High School Agriculture Teacher
Grace Davis High School, Modesto
Stanislaus County



This interview was originally published in the May 2012 issue of CFAITC's e-newsletter, "Cream of the Crop."

How and when did you first learn of Ag in the Classroom?
I learned about Ag in the Classroom by searching the Internet for lesson plans my first year as a teacher. I became more familiar with CFAITC at different conferences such as the California Agricultural Teachers Association conference.
How long have you been teaching students and why did you choose to become an educator? This is my fifth year in the classroom. I started teaching because I wanted to make a difference.

What is your favorite AITC program/resource/event and why?
I loved San Francisco Farm Day! It is one of my goals to educate the young about where their food, clothes, shoes, toys, and candy (to name a few) come from. I love seeing their faces when they see something new or finally are able to see a real farm animal rather than a picture in a book or a stuffed animal someone gave them.

What is the most profound impact that agriculture education/awareness has had on you?
It is amazing to me how many students do not know where their food comes from. I will never forget the day I asked one of my classes where milk came from and I had a student raise their hand and say the store. This was a high school student that had made it to their sophomore year in high school, who had no idea that the milk they drank every day came from a cow.

Has agriculture continued to impact the way you educate students?
Very much so. I believe in the necessity of agriculture and I want to promote agriculture's future through tomorrow's leaders.

Tell us about one person who has most influenced your own education and educational career.
There are many who influenced my decision to teach: my husband, children, parents, and grandparents. I think that the students most influenced my decision to teach and to continue my educational career. If it had not been for the young people I met, when I volunteered as a parent, I am not sure I would have ended up in the classroom. I love teaching and I teach because I love the students.
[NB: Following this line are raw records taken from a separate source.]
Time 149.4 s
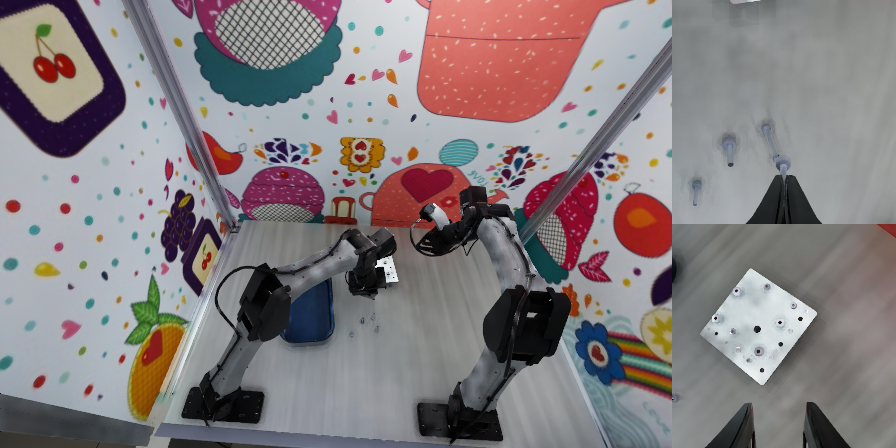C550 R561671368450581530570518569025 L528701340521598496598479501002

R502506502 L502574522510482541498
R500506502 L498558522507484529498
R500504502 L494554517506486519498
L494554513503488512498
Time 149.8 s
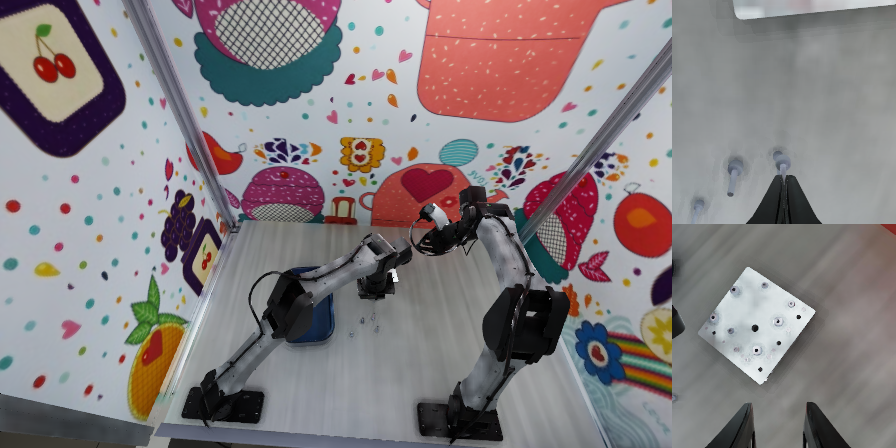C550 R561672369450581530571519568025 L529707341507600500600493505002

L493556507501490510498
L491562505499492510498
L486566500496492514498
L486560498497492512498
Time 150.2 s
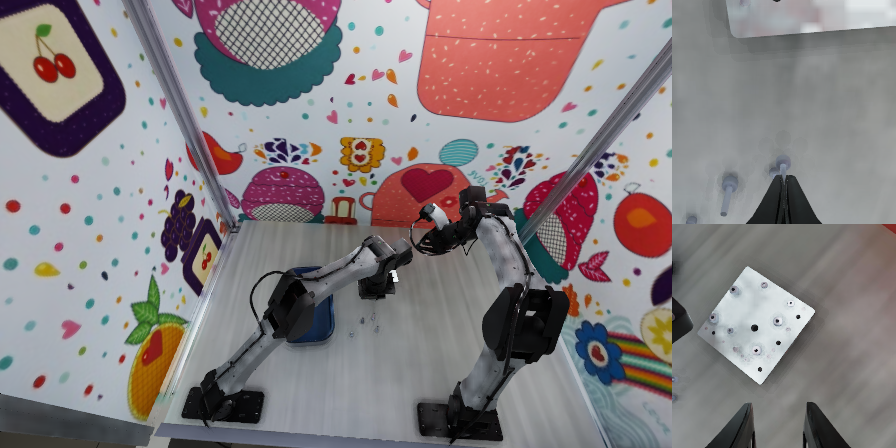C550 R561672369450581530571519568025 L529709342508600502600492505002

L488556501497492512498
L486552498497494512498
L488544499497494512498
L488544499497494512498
Tell us about a golden teaching moment.
It is hard for me to name just one, but I can tell you that I get as excited as my students when we hatch baby chicks, or when a project comes out the way we expected or when my students create beautiful floral arrangements. There is no better reward to a teacher than to have a past student come back and say they are where they are because of you. That is the best golden teaching moment a teacher can have.

Describe any agriculture-based projects you have been involved in lately.
We are hatching baby chicks, ducks and turkeys in our incubator at school. Students love holding the eggs up to the candler and seeing the chicks move inside of the shell. We have just bred four sows at the farm and have filled the farm with student project animals. We are getting prepared to do landscape plots and just finished mosaic stepping stones.
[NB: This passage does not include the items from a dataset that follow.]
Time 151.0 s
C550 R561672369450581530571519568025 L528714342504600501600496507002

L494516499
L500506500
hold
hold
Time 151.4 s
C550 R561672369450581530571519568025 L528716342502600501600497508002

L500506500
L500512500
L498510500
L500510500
Do you have any advice for other teachers on implementing agriculture into the classroom?
Most lessons can be turned into an ag lesson. Take every opportunity you can to teach agriculture. Agriculture is the backbone of our country and none of us would be where we are today without agriculture. It is as simple as doing a lesson on weights and measures. Weigh a potato, orange, banana and a tomato, and as you are weighing them ask students where they come from and how they are grown. Are they a vine crop? Is one a root? We can all implement agriculture with a little creativity.

Why do you believe it is important for our students to be agriculturally literate and aware in today's society?
We need to educate our students about agriculture, sustainability, global warming and other issues that will affect their future. Without agriculture we have global warming; without sustainability we have no agriculture. We need to make our students literate so they can lead in the future. We also need to educate them so they are able to make decisions regarding developing farmland. What every teacher needs to remember is that the students of today are the leaders of tomorrow.